Evaluating the effectiveness of a novel somatostatin receptor 2 antagonist, ZT-01, for hypoglycemia prevention in a rodent model of type 2 diabetes

Ninoschka C D'Souza; Julian A Aiken; Emily G Hoffman; Sara C Atherley; Sabrina Champsi; Nadia Aleali; Dorsa Shakeri; Maya El-Zahed; Nicky Akbarian; Mehran Nejad-Mansouri; Parinaz Z Bavani; Richard L Liggins; Owen Chan; Michael C Riddell

doi:10.3389/fphar.2024.1302015

Evaluating the effectiveness of a novel somatostatin receptor 2 antagonist, ZT-01, for hypoglycemia prevention in a rodent model of type 2 diabetes

Front Pharmacol. 2024 Feb 28:15:1302015. doi: 10.3389/fphar.2024.1302015. eCollection 2024.

Affiliations

¹ School of Kinesiology and Health Science, York University, Toronto, ON, Canada.
² Zucara Therapeutics, Vancouver, BC, Canada.
³ Department of Internal Medicine, Division of Endocrinology, University of Utah, Salt LakeCity, UT, United States.

Abstract

Background: Elevated levels of somatostatin blunt glucagon counterregulation during hypoglycemia in type 1 diabetes (T1D) and this can be improved using somatostatin receptor 2 (SSTR2) antagonists. Hypoglycemia also occurs in late-stage type 2 diabetes (T2D), particularly when insulin therapy is initiated, but the utility of SSTR2 antagonists in ameliorating hypoglycemia in this disease state is unknown. We examined the efficacy of a single-dose of SSTR2 antagonists in a rodent model of T2D. Methods: High-fat fed (HFF), low dose streptozotocin (STZ, 35 mg/kg)-induced T2D and HFF only, nondiabetic (controls-no STZ) rats were treated with the SSTR2 antagonists ZT-01/PRL-2903 or vehicle (n = 9-11/group) 60 min before an insulin tolerance test (ITT; 2-12 U/kg insulin aspart) or an oral glucose tolerance test (OGTT; 2 g/kg glucose via oral gavage) on separate days. Results: This rodent model of T2D is characterized by higher baseline glucose and HbA1c levels relative to HFF controls. T2D rats also had lower c-peptide levels at baseline and a blunted glucagon counterregulatory response to hypoglycemia when subjected to the ITT. SSTR2 antagonists increased the glucagon response and reduced incidence of hypoglycemia, which was more pronounced with ZT-01 than PRL-2903. ZT-01 treatment in the T2D rats increased glucagon levels above the control response within 60 min of dosing, and values remained elevated during the ITT (glucagon Cmax: 156 ± 50 vs. 77 ± 46 pg/mL, p < 0.01).

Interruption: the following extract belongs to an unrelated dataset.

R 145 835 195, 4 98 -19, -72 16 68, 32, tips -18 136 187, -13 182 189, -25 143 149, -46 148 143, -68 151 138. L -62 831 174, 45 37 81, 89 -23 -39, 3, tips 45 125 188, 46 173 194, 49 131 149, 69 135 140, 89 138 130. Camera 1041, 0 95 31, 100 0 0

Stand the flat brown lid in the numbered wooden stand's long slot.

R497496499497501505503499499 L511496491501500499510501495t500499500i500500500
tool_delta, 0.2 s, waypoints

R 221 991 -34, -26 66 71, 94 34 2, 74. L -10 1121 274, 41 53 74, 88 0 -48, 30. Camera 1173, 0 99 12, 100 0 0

Hypoglycemia incidence was attenuated with ZT-01 vs. controls (63% vs. 100%) and average time to hypoglycemia onset was also delayed (103.1 ± 24.6 vs. 66.1 ± 23.6 min, p < 0.05). ZT-01 administration at the OGTT onset increased the glucagon response without exacerbating hyperglycemia (2877 ± 806 vs. 2982 ± 781), potentially due to the corresponding increase in c-peptide levels (6251 ± 5463 vs. 14008 ± 5495, p = 0.013). Conclusion: Treatment with SSTR2 antagonists increases glucagon responses in a rat model of T2D and results in less hypoglycemia exposure. Future studies are required to determine the best dosing periods for chronic SSTR2 antagonism treatment in T2D.

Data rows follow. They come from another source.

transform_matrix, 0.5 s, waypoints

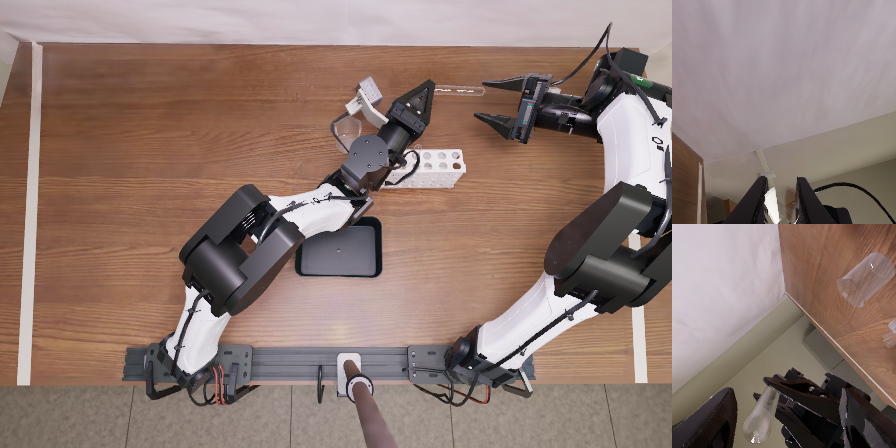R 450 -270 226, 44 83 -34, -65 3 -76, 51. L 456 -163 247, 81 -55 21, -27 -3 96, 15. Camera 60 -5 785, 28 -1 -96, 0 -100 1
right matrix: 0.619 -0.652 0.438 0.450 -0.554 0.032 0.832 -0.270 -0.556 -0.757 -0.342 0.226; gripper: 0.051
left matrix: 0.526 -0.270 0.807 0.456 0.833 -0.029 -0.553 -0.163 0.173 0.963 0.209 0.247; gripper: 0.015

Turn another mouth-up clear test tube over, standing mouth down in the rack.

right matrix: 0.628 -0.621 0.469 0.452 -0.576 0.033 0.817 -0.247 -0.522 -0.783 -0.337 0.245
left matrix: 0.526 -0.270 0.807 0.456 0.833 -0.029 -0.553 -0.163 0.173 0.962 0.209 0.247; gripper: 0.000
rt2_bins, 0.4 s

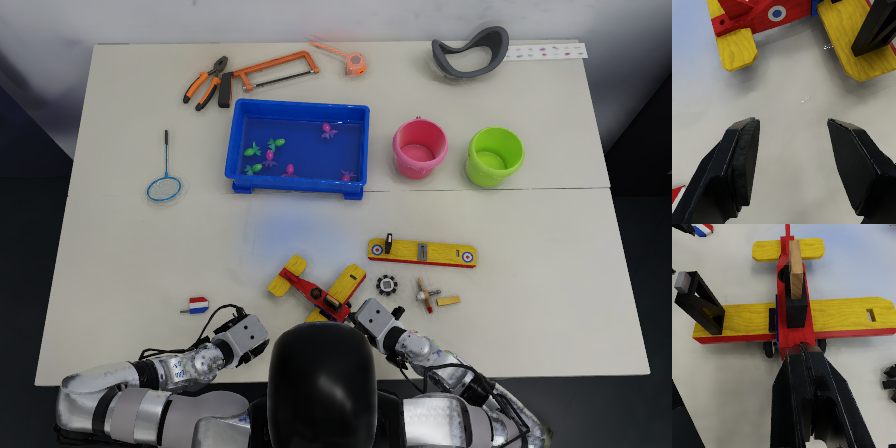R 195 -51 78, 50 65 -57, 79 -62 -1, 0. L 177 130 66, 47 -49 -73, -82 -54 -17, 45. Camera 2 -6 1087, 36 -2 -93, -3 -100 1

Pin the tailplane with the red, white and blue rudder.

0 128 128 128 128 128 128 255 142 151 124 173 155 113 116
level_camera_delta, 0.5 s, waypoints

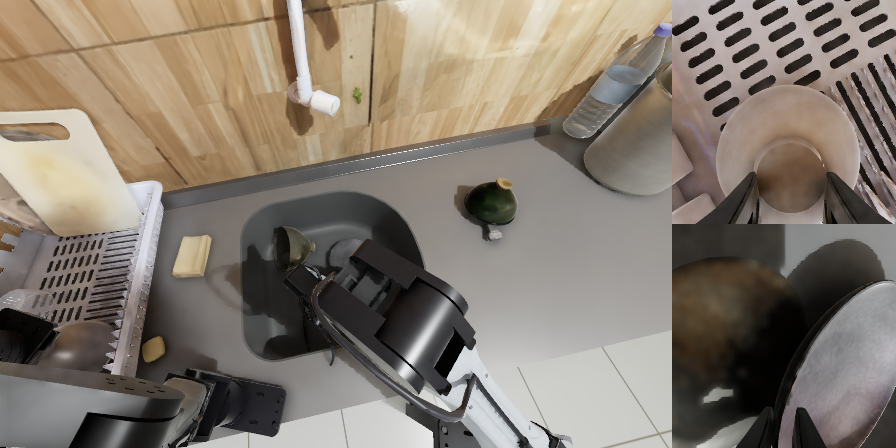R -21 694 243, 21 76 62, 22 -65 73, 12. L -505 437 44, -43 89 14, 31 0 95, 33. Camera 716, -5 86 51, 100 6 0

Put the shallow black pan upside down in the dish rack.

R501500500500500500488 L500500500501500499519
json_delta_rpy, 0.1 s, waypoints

Keywords: counterregulation; glucagon; hypoglycemia; somatostatin receptor antagonist; type 2 diabetes.

Grants and funding

The author(s) declare financial support was received for the research, authorship, and/or publication of this article. This work is supported by GlycoNet, a Government of Canada Networks of Centres of Excellence program (Grant # CD-85), by the Natural Sciences and Engineering Research Council of Canada (NSERC, Grant # 261306) and Zucara Therapeutics in grants and/or contracts to MCR PhD. NCD is supported with a Mitacs Accelerate Fellowship/Internship jointly funded by Mitacs Canada and Zucara Therapeutics.